A partir desse contexto híbridos versus tradicionalistas, o ioga latinoamericano vem delimitando naturalmente os seus contornos, e revelando iogues mais fiéis ao seu guru ou professor de formação (NUNES, 2008). Ao mesmo tempo, despertam discussões sobre o seu papel social, seja de terapêutica ou ginástica laicas (FERNANDES & DA ROCHA, 2005), chegando até mesmo a defender-se politicamente por sua independência da educação física (como revelamos anteriormente), o que favoreceu alguns afirmarem o seu caráter vivo de sincretismo com a religiosidades latino-americanas, fomentando algum tipo novo de espiritualidade (GNERRE, 2010).

Conclusão

O primeiro momento do ioga moderno em terras latino-americanas se inicia com a vinda de membros de ordens ocultistas europeias trazendo na bagagem um ioga esotérico-místico e fruto muito mais da concepção pessoal, fruto de suas experiências autodidatas, do que iniciações espirituais com mestres, swamis e gurus indianos. O segundo período é marcado pelo início do contato de iogues latino-americanos com os indianos e as suas organizações mais tradicionais, gerando um choque cultural importante entre as concepções ioguicas da Índia moderna e da América Latina. Na terceira fase, são os iogues indianos que iniciam o processo de vinda e fundação de suas escolas e institutos nas principais capitais latino-americanas. A quarta etapa é marcada pela tentativa de iogues latino-americanos em ser organizar e estabelecer uma mesma identidade ioguica dentre os seus professores, líderes e praticantes.

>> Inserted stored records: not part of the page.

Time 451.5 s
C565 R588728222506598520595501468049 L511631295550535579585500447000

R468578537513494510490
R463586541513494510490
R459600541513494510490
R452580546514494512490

Esse último período é marcado por muitas desavenças, rupturas e, consequentemente, alianças entre crenças semelhantes. É o início de uma delimitação mais marcante do subcampo religioso do ioga nos países latino-americanos. No quinto e atual momento, o ioga busca soluções para estabelecer uma identidade espiritual e não laicizar-se frente a iniciativas dos governos federais - seja como prática física de condicionamento e bem-estar, seja como terapêutica laica biomédica.

A situação se torna paradoxal, pois a ciência e os sincretismos nativos e cristãos, ao mesmo tempo que acarretam uma reação negativa em alguns iogues classificados como mais “tradicionais” frente aos iogues mais tolerantes a esses hibridismos, geram uma tensão entre essas duas concepções ioguicas. Maiores pesquisas precisam ser realizadas tendo como foco o aspecto sociológico-religioso do ioga na América Latina, mas o traçado acima pode evidenciar que o ioga por ter-se edificado sem a influência tão forte, como na Europa e Estados Unidos, de gurus de renome internacional como Iyengar, Jois, Sivananda e outros, pode ter desenvolvido na América Latina características próprias e de disputa intensa entre as diversas denominações formadas com distintas inovações não apresentadas em outras partes do mundo.